The purpose of the following query is to retrieve all OrderLines that have a corresponding Product.
One would normally not write such a query. However, it is not uncommon to have a view with such a join,
and to only select columns from one of the tables in the view. Such scenario comes down to the query below.
CREATE TABLE Products(product_id int PRIMARY KEY,filler char(7000))
CREATE TABLE OrderLines
(id int PRIMARY KEY
,product_id int NOT NULL REFERENCES Products(product_id)
)
Table Products is a wide table with 4 rows
Table OrderLines is a narrow table with 8 rows, and has a foreign key constraint on a column that does not allows NULLs,
and that column references Products.
SELECT OrderLines.*
FROM OrderLines
INNER JOIN Products
ON Products.product_id = Orderlines.product_id
SQL Server 7.0
So let's see what SQL Server 7.0 did:
It looks up the Products row for each OrderLines row.
Obviously, there is no need to access table Products, because the foreign key constraint guarantees that
all product_ids will match, and that the join to Products will not cause duplication of rows, since there is
always exactly one matching row.
SQL Server 2000
SQL Server 2000 knows what to do with this query!
It only accesses the OrderLines tables, and does not needlessly look up rows in the Products table.
Unfortunately, this optimization only seems to take place for single column Primary Key/Foreign Key relations!
There is a similar scenario to the one above. It starts the same. A SELECT that only selects from OrderLines,
but joins to Products. The difference is, that in this case, column OrderLines.product_id is allowed to be NULL.
CREATE TABLE Products(product_id int PRIMARY KEY,filler char(7000))
CREATE TABLE OrderLines
(id int PRIMARY KEY
,product_id int NULL REFERENCES Products(product_id)
)
Table Products is a wide table with 64 rows
Table OrderLines is a narrow table with 112 rows, and has a foreign key constraint on a column that allows NULLs.
SELECT OrderLines.*
FROM OrderLines
INNER JOIN Products
ON Products.product_id = Orderlines.product_id
So what does SQL Server 2000 do this time?
For this variation, it hasn't gotten any smarter than its predecessor.
SQL Server 2005
SQL Server 2005 does only slightly better:
It still accesses all rows of table Products.

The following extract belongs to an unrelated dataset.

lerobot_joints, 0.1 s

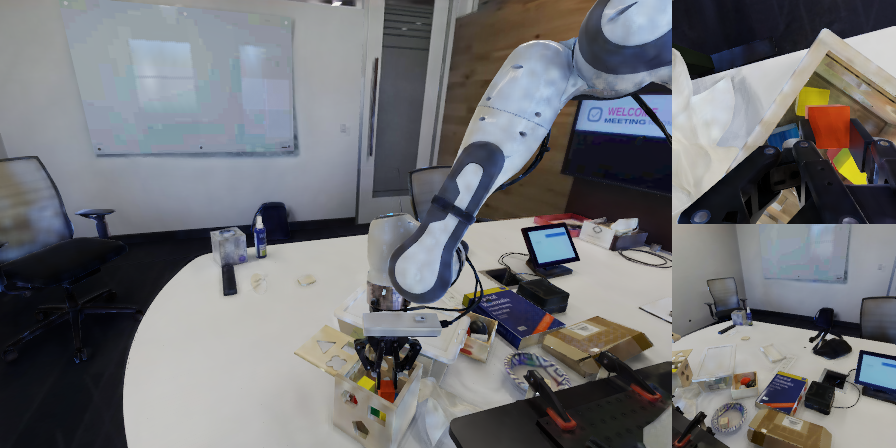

The improvement is in the fact that each row in Products will be accessed no more than 1 time.
Optimal solution
Getting the optimal query plan requires a rewrite. The optimal solution would simply add the predicate
product_id IS NOT NULL
and scan the OrderLines table.
SELECT OrderLines.*
FROM OrderLines
WHERE product_id IS NOT NULL
Like the example where product_id does not allow NULLs, this query plan only accesses the OrderLines table.
We will see when SQL Server's optimizer is smart enough to do this rewrite. Maybe in 2008?